Государь понял, что его лишают свободы, и с полной покорностью принял решение новой власти, почувствовав в нем даже некоторое удовлетворение своему духовному состоянию. Больно ему было только, как русскому человеку, быть лишенным права продолжать служить своей Родине в рядах ее армии, но в этом лишении он видел начало искупления, которое преднамечалось ему лично Промыслом Всевышнего Творца. Генерал Алексеев говорил, что он поражался в эти дни тем внутренним покоем, которым, видимо, было проникнуто все существо Царя, который заметно волновался лишь тогда, когда с фронта получались сведения о каких-либо антидисциплинарных явлениях в войсках. Он очень хотел дождаться приезда в Могилев назначенного им Верховным Главнокомандующим Великого князя Николая Николаевича, но это тоже ему не удалось.

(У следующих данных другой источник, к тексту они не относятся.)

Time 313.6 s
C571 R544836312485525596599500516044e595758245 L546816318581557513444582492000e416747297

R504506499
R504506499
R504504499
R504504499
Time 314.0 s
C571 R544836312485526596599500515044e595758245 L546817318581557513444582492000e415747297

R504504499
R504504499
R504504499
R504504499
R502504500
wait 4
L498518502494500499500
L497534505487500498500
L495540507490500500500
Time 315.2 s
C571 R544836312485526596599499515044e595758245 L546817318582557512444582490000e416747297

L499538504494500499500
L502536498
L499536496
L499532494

8 марта утром в Ставку прибыли командированные Временным правительством комиссары: А. А. Бубликов, С. Т. Грибунин, И. И. Калинин и В. М. Вершинин для выполнения постановления об аресте Государя и перевозке его в Царское Село. Лично к Государю они не заявились и его не беспокоили и ограничились сношениями с генералом Алексеевым. Непосредственная их деятельность выразилась в формировании поезда и отборе тех приближенных лиц, коим было предоставлено сопровождать Царя до Царского Села. Поезд в составе 10 вагонов был составлен таким же образом, как обыкновенно составлялся Императорский поезд, с той разницей, что десятым вагоном, прицепленным в конце состава, был включен вагон комиссаров. В пути правительственные комиссары также не беспокоили Государя своими посещениями. Из лиц Свиты сопровождать Царя было разрешено: гофмаршалу князю В. А. Долгорукову, начальнику походной канцелярии Свиты генерал-майору Нарышкину, флигель-адъютанту герцогу Лейхтенбергскому и флигель-адъютанту полковнику Мордвинову. С поездом ехал, кажется, и командир железнодорожного батальона генерал-майор Цабель. Фредериксу, Воейкову и Нилову сопровождать Государя комиссары не разрешили.

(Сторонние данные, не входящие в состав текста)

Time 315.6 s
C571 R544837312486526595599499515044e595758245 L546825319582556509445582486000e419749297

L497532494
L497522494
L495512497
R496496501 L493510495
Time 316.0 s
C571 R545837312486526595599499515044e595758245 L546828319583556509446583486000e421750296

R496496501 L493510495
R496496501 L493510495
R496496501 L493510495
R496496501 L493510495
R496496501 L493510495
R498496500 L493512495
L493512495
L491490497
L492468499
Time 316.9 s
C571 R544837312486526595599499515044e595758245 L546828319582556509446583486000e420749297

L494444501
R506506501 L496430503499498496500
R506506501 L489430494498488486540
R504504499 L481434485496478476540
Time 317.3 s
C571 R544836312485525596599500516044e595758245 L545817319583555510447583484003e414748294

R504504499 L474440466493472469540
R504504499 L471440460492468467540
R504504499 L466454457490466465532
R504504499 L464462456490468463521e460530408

Перед своим отъездом из Ставки Государь пожелал проститься с чинами своего бывшего штаба. По распоряжению генерала Алексеева весь офицерский и классный состав Ставки был собран и выстроен в одной большой зале. Общее настроение всех уже было подавленным. Государь вошел, сделал общий поклон и обратился к собранным с прощальным словом. К сожалению, по-видимому, никто из присутствовавших не записал тотчас же подлинных слов Государя и исследование принуждено ограничиться выпиской из воспоминаний генерала Лукомского, вполне, впрочем, в этой части совпадающих с рассказом об этом эпизоде генерала Алексеева.
«Государь вошел и, сделав общий поклон, обратился к нам с короткой речью, в которой сказал, что благо Родины, необходимость предотвратить ужасы междоусобицы и гражданской войны, а также создать возможность напрячь все силы для продолжения борьбы на фронте заставили его решиться отречься от престола в пользу своего брата Великого князя Михаила Александровича; но что Великий князь, в свою очередь, отрекся от престола.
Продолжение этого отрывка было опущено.